The three-year binding agreement with the federal government will see reforms in City Hall planning, zoning and land-use practices. Community activists say the settlement will have repercussions on communities of color in Chicago and in major cities across the country.

“It’s also very inspirational for communities that are struggling with environmental racism across the country,” said Olga Bautista, executive director of the Southeast Environmental Task Force. “This really could be a model for how cities (can) work together with impacted communities.”

Rob Weinstock, attorney for the task force and the Southeast Side Coalition to Ban Petcoke and director of the environmental advocacy center at Northwestern University’s Pritzker School of Law, explained how this agreement can be a blueprint for other cities and communities in the United States.

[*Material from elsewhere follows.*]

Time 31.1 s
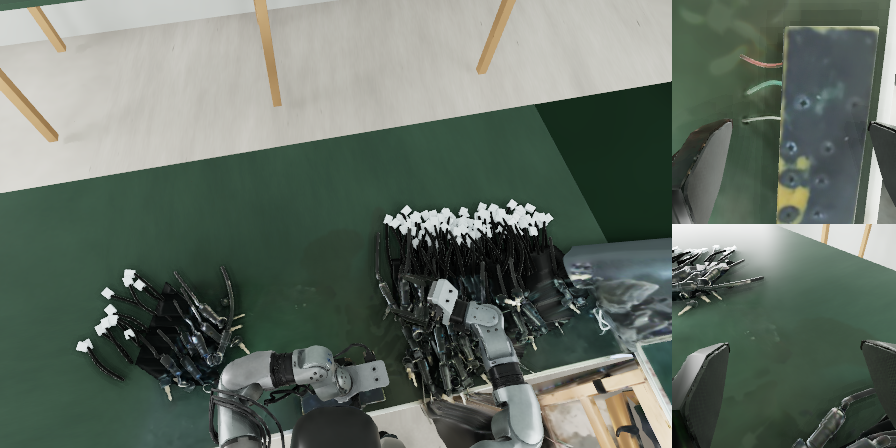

“One of the aspects of this agreement that is both exciting and can be a little frustrating is that it is very process-oriented,” Weinstock said. “It’s about building off the processes that the city was already doing, adding to them, making sure they’re community-driven and then completing them to have real, lasting, sweeping reform.

“That also means, though, that this agreement is transferable to other communities around the country, because they can look at their own history, their own land-use regulations and they can say, ‘Oh, this is how they’re reforming them in Chicago, let’s use those processes, but apply them to our own situation.’ So that’s very exciting on a national level.”

Bautista said Southeast Side environmental justice advocates have committed to working with the Johnson administration to not only implement the settlement but also further strengthen its provisions.